Les Vert'libéraux ainsi que les six autres principales formations politiques du pays étaient présentes ce week-end à Montreux à l'occasion du 97e Congrès des Suisses de l'étranger. Adrian Moser

En cette année d’élections fédérales, les Suisses de l’étranger sont très courtisés par les diverses formations politiques. Au Parlement, pourtant, la défense de leurs intérêts ne fait pas vraiment partie des priorités, estime le politologue Marc Bühlmann.

Présentation des programmes des partis, table ronde électorale, analyse et ranking des politiciens et des formations politiques: réunis pour leur 97e Congrès annuel, les Suisses de l’étranger ont passé une matinée très politique samedi à Montreux.

Congrès annuel

Plus de 400 membres de la «Cinquième Suisse» se réunissent chaque année durant trois jours en Suisse pour leur congrès annuelLien externe. La manifestation commence traditionnellement par la séance du Conseil des Suisses de l’étranger, le «Parlement de la Cinquième Suisse», avant d’ouvrir officiellement le vendredi soir. La journée du samedi est consacrée à l’assemblée plénière ainsi qu’à la thématique officielle du congrès, cette année: «Quel monde pour demain?». La journée dominicale est l’occasion de visiter la région hôte.

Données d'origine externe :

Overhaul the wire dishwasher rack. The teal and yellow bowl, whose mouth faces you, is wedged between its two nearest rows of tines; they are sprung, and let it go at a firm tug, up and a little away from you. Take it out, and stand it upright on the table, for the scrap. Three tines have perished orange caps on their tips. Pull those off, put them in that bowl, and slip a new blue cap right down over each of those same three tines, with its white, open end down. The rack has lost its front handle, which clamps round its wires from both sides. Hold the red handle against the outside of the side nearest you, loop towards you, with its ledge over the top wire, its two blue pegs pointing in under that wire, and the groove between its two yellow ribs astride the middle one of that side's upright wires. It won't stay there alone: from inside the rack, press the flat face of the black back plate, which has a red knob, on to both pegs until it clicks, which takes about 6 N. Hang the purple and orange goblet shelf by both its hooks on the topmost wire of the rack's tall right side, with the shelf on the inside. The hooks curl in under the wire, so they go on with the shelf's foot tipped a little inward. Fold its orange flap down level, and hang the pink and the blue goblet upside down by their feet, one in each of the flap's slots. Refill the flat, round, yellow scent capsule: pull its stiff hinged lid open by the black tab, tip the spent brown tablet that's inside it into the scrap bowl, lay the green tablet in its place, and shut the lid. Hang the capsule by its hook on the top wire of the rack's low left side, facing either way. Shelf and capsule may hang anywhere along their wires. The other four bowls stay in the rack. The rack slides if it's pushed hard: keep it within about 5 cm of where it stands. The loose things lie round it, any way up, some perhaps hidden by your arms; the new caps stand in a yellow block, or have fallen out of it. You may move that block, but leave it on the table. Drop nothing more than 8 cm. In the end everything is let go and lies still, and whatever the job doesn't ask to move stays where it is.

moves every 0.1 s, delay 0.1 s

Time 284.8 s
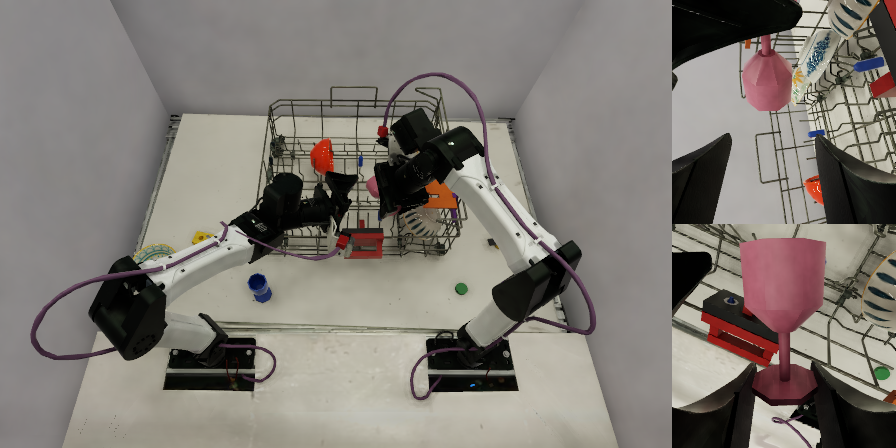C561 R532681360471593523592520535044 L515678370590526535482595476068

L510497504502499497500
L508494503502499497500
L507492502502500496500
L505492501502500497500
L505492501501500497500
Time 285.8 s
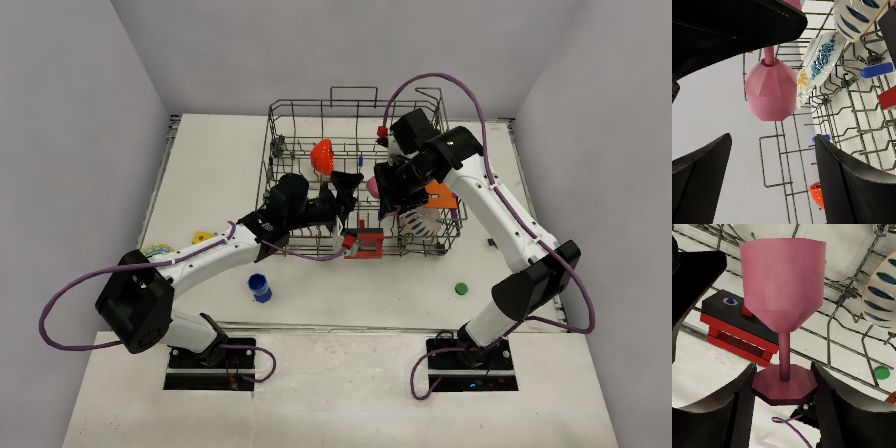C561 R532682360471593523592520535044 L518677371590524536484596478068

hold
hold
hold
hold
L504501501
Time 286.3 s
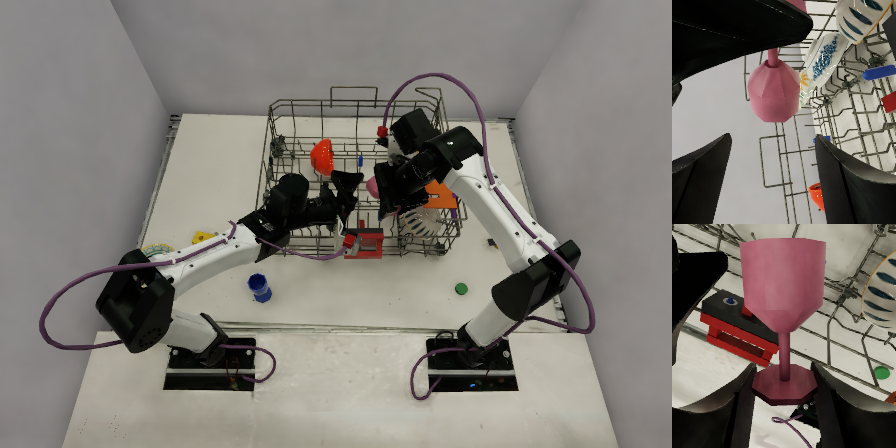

Premier orateur de la journée, Marc Bühlmann Lien externea fait forte impression. Le politologue de l’Université de Berne, qui est également directeur de la plateforme «Année politique suisse», a analysé les votes qui concernaient spécifiquement les Suisses de l’étranger au cours de la législature écoulée.

Ses conclusions sont sans appel: en tant que minorité, les Suisses de l’étranger ne sont pas vraiment considérés comme une priorité sous la Coupole fédérale. Et quand il s’agit de défendre leurs intérêts, c’est la gauche qui le fait avec le plus d’entrain. Entretien.

swissinfo.ch: De nombreux représentants des principaux partis du pays étaient présents ce samedi à Montreux pour participer au 97e Congrès des Suisses de l’étranger. Y décelez-vous un vrai intérêt pour les problématiques de la diaspora helvétique ou alors une bonne dose d’opportunisme en cette année électorale?

Marc Bühlmann: Un peu des deux. Certains orateurs étaient peu préparés et se sont contentés de recycler les power-point du programme de leur parti. D’autres en revanche ont fait l’effort de s’adresser spécifiquement à la diaspora, en présentant leurs positions sur des thèmes qui la concernent spécifiquement.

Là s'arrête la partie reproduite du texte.